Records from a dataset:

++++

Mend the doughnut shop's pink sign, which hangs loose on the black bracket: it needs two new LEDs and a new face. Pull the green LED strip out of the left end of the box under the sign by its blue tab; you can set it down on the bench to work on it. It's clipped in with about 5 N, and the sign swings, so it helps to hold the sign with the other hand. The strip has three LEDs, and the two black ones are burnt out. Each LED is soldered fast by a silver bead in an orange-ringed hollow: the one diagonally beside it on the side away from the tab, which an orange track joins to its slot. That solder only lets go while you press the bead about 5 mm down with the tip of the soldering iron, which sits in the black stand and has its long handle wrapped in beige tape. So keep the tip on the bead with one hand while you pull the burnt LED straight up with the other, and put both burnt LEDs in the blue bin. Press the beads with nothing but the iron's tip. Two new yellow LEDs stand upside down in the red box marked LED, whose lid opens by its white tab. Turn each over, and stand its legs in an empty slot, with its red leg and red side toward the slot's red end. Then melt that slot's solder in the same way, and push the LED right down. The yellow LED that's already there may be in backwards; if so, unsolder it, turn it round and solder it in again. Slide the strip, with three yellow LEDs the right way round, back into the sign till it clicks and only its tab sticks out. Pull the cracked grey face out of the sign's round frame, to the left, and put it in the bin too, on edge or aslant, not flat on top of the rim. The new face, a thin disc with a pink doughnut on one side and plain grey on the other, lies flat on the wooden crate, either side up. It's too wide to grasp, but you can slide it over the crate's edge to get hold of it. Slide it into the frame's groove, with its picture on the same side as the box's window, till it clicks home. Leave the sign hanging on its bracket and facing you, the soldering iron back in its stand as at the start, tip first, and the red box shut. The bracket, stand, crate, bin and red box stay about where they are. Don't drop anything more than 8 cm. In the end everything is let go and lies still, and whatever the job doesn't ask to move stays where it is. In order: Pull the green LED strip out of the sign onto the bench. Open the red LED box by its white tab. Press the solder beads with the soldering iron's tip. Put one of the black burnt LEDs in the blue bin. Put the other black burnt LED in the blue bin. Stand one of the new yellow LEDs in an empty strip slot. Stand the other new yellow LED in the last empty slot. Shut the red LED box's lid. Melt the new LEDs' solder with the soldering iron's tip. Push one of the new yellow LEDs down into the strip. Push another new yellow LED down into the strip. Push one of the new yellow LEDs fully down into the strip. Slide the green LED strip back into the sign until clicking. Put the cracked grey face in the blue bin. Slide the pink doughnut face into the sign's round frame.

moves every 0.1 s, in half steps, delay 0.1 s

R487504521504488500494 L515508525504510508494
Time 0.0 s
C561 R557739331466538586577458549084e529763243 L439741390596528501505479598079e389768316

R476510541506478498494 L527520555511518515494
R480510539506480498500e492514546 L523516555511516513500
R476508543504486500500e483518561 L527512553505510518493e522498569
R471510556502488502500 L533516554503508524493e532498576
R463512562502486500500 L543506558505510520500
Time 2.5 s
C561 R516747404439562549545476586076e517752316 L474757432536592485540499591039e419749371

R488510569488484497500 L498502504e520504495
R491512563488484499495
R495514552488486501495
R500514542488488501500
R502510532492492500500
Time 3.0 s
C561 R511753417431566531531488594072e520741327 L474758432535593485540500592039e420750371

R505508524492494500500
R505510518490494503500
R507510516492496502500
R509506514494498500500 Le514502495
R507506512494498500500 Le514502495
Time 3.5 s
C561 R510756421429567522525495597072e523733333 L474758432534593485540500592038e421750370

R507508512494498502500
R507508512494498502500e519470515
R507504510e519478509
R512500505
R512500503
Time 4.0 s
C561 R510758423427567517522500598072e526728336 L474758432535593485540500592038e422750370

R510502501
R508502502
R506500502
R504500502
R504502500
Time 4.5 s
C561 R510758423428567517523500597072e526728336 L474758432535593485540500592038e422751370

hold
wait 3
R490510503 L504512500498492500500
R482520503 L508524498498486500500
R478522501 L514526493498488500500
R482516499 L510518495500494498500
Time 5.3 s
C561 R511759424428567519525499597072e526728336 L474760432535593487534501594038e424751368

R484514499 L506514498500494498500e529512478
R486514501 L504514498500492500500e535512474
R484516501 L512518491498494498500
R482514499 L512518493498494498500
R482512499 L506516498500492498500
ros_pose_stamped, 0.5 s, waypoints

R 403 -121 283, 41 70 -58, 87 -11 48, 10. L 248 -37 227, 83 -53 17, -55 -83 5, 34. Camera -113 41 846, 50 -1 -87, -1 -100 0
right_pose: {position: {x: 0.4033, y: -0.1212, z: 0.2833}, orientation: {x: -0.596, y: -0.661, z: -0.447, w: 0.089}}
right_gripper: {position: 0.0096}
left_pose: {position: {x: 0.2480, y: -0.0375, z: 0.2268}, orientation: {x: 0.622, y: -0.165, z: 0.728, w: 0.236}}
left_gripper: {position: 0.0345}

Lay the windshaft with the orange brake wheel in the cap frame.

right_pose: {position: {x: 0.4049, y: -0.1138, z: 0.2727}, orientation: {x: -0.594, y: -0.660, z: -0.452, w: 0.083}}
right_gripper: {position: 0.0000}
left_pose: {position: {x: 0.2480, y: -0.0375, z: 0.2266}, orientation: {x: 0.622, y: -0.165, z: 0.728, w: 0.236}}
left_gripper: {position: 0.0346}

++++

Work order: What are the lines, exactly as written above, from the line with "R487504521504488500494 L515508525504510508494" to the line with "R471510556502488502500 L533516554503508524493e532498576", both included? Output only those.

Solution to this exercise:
R487504521504488500494 L515508525504510508494
Time 0.0 s
C561 R557739331466538586577458549084e529763243 L439741390596528501505479598079e389768316

R476510541506478498494 L527520555511518515494
R480510539506480498500e492514546 L523516555511516513500
R476508543504486500500e483518561 L527512553505510518493e522498569
R471510556502488502500 L533516554503508524493e532498576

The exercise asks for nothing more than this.